Architect Petr Janda has transformed a series of vaults on the banks of the Vltava River in Prague into multi-purpose public spaces as part of a project to revitalize the embankment.
The project to transform around four kilometers of the Czech capital’s shores was launched in 2009, when the old quay had been deserted for many years.
The embankment area was used for car parking, with the vaults containing storage units. Janda’s workshop brain work helped develop a proposal to create a waterfront promenade that reactivates three distinct sections of the embankment and introduces new public functions.
The completed first phase of the project represents Prague‘s largest investment in public spaces since the end of communist rule in what was then Czechoslovakia in 1989. It was shortlisted in the Dezeen Awards 2021 Renaissance Project category.
According to Janda, the conversion of 20 arches installed in the existing embankment aims to optimize the connection with the riparian zone by maximizing the scale of the openings in the wall.
“The interventions merge in symbiosis with the original architecture of the waterfront wall, in which they blend naturally”, underlined the architect. “Using the strategy of acupuncture, they recreate a monumental whole.”
There are three main types of vaults which are each used for different functions: large glazed vaults contain shops and galleries, vaults with steel doors house cafes and workshops, and other spaces are used for toilets public.
Applying a consistent design language and material palette creates a sense of cohesion throughout the project. The architects also sought to combine preservation with the latest sustainable technologies in each of the interventions.
Six of the vaults of the Rašín quay have elliptical windows with a diameter of 5.5 meters.

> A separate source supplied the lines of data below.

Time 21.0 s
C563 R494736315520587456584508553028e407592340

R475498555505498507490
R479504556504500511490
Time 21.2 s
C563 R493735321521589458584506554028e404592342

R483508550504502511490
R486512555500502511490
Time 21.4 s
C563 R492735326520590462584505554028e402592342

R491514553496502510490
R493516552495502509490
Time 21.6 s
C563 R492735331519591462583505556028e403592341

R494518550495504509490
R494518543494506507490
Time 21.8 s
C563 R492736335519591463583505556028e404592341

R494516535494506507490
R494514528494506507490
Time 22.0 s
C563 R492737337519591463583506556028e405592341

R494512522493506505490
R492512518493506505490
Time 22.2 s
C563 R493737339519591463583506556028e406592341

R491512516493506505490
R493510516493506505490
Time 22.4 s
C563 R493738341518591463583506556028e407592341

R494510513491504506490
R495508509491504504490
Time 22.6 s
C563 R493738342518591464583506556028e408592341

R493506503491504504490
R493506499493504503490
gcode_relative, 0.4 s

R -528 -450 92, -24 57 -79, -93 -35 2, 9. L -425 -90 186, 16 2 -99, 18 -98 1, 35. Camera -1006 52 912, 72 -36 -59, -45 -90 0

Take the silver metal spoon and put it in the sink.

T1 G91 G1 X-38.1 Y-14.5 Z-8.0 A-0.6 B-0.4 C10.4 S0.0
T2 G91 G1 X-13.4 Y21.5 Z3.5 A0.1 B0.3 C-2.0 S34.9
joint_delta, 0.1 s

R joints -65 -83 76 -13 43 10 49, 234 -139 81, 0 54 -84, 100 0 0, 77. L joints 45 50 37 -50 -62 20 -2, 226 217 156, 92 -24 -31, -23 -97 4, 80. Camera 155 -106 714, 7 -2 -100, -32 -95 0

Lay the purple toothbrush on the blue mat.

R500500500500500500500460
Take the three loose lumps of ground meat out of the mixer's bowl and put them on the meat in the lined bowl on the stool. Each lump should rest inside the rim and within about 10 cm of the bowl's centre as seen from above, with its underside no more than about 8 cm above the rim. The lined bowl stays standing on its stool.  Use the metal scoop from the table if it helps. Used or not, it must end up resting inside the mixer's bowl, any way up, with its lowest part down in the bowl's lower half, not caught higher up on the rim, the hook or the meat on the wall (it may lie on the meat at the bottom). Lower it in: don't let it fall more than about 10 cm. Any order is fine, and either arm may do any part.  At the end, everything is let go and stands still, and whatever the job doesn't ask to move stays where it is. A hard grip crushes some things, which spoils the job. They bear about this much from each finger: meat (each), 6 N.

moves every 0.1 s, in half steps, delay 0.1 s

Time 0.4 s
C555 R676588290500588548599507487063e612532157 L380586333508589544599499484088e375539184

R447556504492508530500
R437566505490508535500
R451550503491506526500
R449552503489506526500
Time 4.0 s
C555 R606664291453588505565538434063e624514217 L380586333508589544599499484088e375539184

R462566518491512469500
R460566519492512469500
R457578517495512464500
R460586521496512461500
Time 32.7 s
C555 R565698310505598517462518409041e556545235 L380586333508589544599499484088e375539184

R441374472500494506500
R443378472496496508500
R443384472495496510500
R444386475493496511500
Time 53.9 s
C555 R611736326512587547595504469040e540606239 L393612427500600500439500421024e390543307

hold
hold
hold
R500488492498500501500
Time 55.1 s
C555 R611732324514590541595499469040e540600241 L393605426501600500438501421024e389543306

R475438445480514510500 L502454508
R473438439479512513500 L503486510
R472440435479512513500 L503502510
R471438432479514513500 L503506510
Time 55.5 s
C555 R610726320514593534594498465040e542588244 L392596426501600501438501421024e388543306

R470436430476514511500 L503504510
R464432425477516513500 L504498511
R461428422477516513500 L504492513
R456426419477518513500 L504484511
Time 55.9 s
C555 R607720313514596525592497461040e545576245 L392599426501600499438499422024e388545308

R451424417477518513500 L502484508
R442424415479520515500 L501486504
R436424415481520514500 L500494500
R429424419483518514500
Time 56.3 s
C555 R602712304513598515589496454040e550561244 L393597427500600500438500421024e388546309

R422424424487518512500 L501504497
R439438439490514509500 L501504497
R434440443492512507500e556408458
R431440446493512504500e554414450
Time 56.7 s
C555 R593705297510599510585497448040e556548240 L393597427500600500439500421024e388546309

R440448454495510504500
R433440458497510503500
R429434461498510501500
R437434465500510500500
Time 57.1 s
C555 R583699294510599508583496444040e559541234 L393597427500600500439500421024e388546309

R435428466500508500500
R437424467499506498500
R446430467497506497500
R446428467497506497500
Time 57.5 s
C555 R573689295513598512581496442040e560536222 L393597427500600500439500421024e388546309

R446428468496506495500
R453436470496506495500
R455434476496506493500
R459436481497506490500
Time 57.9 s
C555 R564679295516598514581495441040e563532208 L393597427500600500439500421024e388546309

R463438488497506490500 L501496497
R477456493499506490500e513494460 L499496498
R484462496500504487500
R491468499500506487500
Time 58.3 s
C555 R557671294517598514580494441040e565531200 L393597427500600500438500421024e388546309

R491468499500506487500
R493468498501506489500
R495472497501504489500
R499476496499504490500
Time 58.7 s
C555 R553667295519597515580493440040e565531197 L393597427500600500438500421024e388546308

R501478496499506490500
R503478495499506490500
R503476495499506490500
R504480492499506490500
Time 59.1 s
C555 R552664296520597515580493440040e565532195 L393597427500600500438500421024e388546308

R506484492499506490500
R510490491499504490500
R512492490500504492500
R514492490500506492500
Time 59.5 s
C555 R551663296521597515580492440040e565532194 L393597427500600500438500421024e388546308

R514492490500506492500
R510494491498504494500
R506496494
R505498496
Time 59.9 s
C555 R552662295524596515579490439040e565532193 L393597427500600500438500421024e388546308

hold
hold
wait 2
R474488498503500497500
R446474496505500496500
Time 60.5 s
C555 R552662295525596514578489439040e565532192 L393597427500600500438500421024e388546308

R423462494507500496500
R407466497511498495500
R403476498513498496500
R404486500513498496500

Windows can be opened mechanically and pivoted on an offset axis to provide access to interior spaces.
The original arched openings have been adapted to incorporate the round windows, with new stepped stone detailing at the base concealing the air conditioning units and flood control devices.
The 14 vaults of the Hořejší quay feature sculptural steel entrances that visually connect the vaults to the riverside area.
Some of them house public restrooms and feature curved walls that extend inwards to direct visitors to the facilities, forming partitions that seamlessly integrate the cabin doors.
A standardized system has been developed to manage all the technical services needed inside the vaults. This includes integrated air conditioning and heating, which are concealed in the walls and floors.
A versatile, freestanding piece of furniture has also been created to allow the vaults to adapt to different uses. This modular unit can be moved around spaces, acting as a bar counter in cafe vaults or a reception counter for galleries.
Brainwork helped oversee the layout of each vault to ensure the overall architectural vision was maintained, while allowing each tenant the freedom to tailor the space to their needs.
During the restoration process, interior walls were insulated and refinished, and a uniform palette was applied throughout all spaces to maintain consistency. Each vault features sandblasted concrete walls and ceilings, cast concrete floors, and monolithic cast concrete staircases.
Doors and hatches are finished in blackened steel, while black titanium coated stainless steel creates reflective surfaces in some of the vaults that evoke the ever-changing surface of the river.
Future phases of the revitalization project will include the design of street furniture, freestanding toilets, a floating swimming pool and a floating terminal for cruise ships, as well as the completion of the remaining vaults.
Other Czech projects shortlisted in the renaissance category for this year’s Dezeen Awards include a Chybik + Kristof bus station and a Corten tourist route around a castle, designed by Atelier-r.
The photograph is from BoysPlayNice.